Required precautions, encoded in the pipeline: Honest User-Agent, rate-limit 1 req/3s/domain, honor robots.txt disallows on provider pages (rare in practice), do not bypass CAPTCHAs/Akamai blocks, do not republish bios verbatim or photos. No outside counsel review warranted for this scope.

§8What's deferred to v2

Documented to keep them out of v1, not as build commitments. Source design for the recurring infrastructure: research/quarterly-reconciliation-architecture.pdf.

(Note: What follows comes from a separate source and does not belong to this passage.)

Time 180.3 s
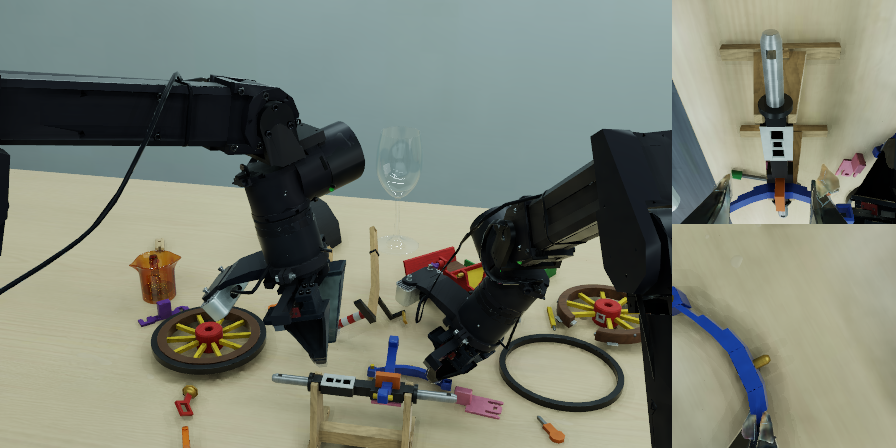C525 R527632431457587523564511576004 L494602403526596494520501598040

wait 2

Quarterly reconciliation engine — Logic App + Container Apps Jobs + Splink fuzzy matching + Salesforce custom review objects + Composite-API write-back with idempotency. Annual infrastructure $240–$1,005. Build only if v1 proves recurring value.
Autonomous Salesforce write-back via API. v1 outputs Data Loader–ready CSV; admin runs Data Loader manually. Direct API integration doesn't materially change v1's reviewer burden — defer until quarterly recurrence makes the engineering worth it.
Tier 2 enrichment — EHR system detection, sub-specialty taxonomy, languages spoken, office-manager extraction, accreditations. Not requested. Don't build.
AccountContactRelation backfill for multi-practice prescribers. The locations CSV surfaces the gaps; admin decides which to add manually.
NPPES cross-validation of extracted NPIs (as a hallucination check, not source). Build only if NPI hallucinations show up in v1.

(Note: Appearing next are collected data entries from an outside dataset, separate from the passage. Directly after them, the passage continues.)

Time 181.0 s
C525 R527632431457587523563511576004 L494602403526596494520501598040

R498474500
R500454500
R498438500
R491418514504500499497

§9Build sequence — what unblocks what

Elite rollup ships to production (defines the 1,245-practice list).
Sarah confirms scraping from Azure infra is OK (UA, rate limits).
Phase A — Prototype against 3 sites (1 day).
Phase B — Full 1,245-site batch run (1 day + ~24 hr Batch API).
Phase C — Run the validator (no human time). Splits into three CSVs.
Phase D — Admin imports auto_import.csv via Data Loader (~1 hour).
Phase E — Reviewer walks human_review.csv (~6 hours).
Phase F — Retrospective ~2 weeks post-import. Did sales convert any gap-filled prescribers? Decide v2 scope.